The preparation method of the macromolecular sterilization fibre of the grafted antibacterial monomer on its surface that the present invention proposes, the high-molecular anti-bacteria fibrous material that is synthesized contains quaternary ammonium salt and halogenated amine two class functional groups.Two class monomers have different sterilization mechanisms.Quaternary ammonium salt is because the effect of positive charge, the bacterium of adsoption band negative electrical charge rapidly, but killing bacteria then can't realization in the short time; But killing bacteria in the glycolylurea class monomer short time, but because hydrophily is poor, poor with the effect of water body.By the synergy of two class monomeric units, graft copolymer can have the fast and fast advantage of sterilization of absorption simultaneously.By the proportioning of quaternary ammonium salt monomer and glycolylurea class monomer, can reach best bactericidal effect.High-molecular anti-bacteria fiber through surface grafting preparation is a kind of portable above, does not need specific operation condition, cheap polymeric treating agent.Processing target mainly concentrates on the removal to pathogenetic bacteria.This anti-bacterial fibre also can be used as hospital gauze except being used for the water treatment, artificial skin and take lining.
Infrared spectrum, nuclear magnetic resoance spectrum and elementary analysis by to all kinds of quaternary ammonium salt processes of method for preparing prove to have obtained pure monomer.Macromolecular fibre behind the surface grafting by infrared spectrum analysis, TGA analysis and the analysis etc. of weighing, is proved that monomer is by the surface of glycerol polymerization to fiber.Simultaneously, the halogenated amine monomer is activated.
Escherichia coli E.coli and staphylococcus aureus are cultivated through 18hr, with the mixed of sterilized water with 1: 4.Above-mentioned bacterium liquid 100ml and a certain amount of anti-bacterial fibre are mixed in shaking bottle, under 37 ℃, 150rpm, cultivate, regularly take out certain amount of mixed solution, survey viable count with dull and stereotyped progression dilution method.The order of magnitude of number of bacteria decline 3~8 in the bacterium liquid.

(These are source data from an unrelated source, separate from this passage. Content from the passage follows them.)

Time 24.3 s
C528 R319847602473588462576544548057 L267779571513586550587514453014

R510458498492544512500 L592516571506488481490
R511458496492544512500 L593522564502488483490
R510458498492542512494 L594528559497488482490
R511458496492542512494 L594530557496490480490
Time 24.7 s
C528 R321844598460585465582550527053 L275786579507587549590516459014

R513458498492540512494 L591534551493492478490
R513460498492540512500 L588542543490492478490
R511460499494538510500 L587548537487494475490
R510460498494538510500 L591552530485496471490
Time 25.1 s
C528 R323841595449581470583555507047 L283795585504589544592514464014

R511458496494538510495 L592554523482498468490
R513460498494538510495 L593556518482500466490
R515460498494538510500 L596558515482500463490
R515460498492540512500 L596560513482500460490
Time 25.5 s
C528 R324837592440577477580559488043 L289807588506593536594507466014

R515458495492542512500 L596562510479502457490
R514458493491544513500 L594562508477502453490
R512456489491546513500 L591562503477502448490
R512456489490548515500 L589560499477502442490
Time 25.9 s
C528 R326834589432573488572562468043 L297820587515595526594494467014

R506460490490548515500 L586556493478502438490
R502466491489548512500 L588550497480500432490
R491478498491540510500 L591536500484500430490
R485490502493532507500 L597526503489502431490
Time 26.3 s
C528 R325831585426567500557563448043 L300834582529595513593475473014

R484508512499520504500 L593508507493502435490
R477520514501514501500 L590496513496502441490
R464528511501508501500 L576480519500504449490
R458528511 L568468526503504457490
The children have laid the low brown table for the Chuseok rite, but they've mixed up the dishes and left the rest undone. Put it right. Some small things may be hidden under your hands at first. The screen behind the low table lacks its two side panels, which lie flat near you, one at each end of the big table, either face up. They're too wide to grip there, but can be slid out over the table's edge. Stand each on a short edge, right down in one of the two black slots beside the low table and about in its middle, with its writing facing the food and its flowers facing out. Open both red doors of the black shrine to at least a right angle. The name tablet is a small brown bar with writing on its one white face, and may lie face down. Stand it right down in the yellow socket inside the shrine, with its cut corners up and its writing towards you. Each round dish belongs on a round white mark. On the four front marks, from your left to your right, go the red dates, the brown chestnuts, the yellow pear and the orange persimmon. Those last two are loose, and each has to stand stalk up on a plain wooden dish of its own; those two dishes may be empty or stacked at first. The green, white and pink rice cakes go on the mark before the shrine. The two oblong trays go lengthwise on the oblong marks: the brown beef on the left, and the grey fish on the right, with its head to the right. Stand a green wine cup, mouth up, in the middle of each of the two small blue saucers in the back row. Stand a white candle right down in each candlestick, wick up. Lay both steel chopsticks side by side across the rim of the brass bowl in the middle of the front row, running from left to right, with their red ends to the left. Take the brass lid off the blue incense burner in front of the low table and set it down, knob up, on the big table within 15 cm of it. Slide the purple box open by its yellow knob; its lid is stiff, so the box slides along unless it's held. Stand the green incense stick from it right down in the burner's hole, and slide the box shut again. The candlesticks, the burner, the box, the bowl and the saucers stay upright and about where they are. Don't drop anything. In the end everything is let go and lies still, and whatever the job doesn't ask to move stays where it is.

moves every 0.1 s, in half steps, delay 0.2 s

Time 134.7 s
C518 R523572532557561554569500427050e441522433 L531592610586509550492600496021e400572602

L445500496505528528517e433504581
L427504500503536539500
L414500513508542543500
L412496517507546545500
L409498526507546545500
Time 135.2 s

To mix the anti-bacterial fibre of certain hour in bacterium liquid directly observes under environmental scanning electron microscope.Can observe bacterium metamorphosis under the anti-bacterial fibre effect, thalline splits broken.
The specific embodiment
Embodiment 1
(1) 4-acryloyl-oxy ylmethyl-4-ethyl-1 of the rare acyl-oxygen ethyl-benzyl of adding 1g cellulose fiber peacekeeping 0.02mol methyl-prop-alkyl dimethyl ammonium chloride and 0.0025mol in reactor, 3-is azoles alkane-2-ketone oh, and the rare nitric acid 25ml that adds 0.05M is a solvent.
(2) fill nitrogen in reactor and drain air, add the 0.000376mol ammonium ceric nitrate, stir, fill nitrogen, reaction temperature is 30 ℃, 0.5 hour reaction time.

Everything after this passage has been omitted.